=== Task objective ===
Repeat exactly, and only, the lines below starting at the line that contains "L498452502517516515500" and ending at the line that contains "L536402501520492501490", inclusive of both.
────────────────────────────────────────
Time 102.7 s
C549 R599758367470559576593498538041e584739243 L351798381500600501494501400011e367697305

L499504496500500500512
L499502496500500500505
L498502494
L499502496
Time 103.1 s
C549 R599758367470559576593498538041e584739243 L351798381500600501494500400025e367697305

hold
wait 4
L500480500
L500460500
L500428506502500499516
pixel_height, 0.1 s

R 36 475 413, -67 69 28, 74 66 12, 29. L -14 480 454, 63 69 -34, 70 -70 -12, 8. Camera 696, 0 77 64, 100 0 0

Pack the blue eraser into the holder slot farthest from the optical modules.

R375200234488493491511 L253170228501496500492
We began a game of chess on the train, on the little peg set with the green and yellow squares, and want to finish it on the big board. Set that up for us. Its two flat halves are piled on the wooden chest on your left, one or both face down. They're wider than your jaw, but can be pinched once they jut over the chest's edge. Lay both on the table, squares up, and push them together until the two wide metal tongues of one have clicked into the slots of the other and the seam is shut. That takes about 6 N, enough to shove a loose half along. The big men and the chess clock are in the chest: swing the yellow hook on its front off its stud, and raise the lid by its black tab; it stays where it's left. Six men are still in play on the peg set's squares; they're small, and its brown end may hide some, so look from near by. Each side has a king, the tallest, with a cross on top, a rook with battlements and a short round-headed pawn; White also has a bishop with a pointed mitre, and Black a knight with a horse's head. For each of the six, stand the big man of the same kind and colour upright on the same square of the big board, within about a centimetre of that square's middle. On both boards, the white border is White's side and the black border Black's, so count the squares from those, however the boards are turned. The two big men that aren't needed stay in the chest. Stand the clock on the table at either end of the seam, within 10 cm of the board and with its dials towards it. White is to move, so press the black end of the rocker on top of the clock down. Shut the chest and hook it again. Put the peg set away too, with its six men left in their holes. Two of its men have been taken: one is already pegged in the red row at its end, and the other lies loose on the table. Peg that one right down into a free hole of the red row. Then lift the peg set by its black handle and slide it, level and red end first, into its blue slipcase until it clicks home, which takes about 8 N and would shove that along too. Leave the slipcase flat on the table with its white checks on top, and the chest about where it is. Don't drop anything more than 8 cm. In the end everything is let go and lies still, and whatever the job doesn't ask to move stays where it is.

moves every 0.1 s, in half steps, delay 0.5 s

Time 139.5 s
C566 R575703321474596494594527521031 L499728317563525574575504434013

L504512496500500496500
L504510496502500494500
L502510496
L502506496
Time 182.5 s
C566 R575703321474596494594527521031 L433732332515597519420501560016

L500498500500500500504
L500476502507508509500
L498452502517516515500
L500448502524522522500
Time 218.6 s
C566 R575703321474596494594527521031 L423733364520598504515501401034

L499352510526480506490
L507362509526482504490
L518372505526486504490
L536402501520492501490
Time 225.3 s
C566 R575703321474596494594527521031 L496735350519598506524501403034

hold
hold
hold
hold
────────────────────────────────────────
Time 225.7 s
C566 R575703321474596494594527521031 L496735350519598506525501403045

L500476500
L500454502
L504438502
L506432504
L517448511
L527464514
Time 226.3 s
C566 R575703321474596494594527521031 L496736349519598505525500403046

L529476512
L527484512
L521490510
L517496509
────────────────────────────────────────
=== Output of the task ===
L498452502517516515500
L500448502524522522500
Time 218.6 s
C566 R575703321474596494594527521031 L423733364520598504515501401034

L499352510526480506490
L507362509526482504490
L518372505526486504490
L536402501520492501490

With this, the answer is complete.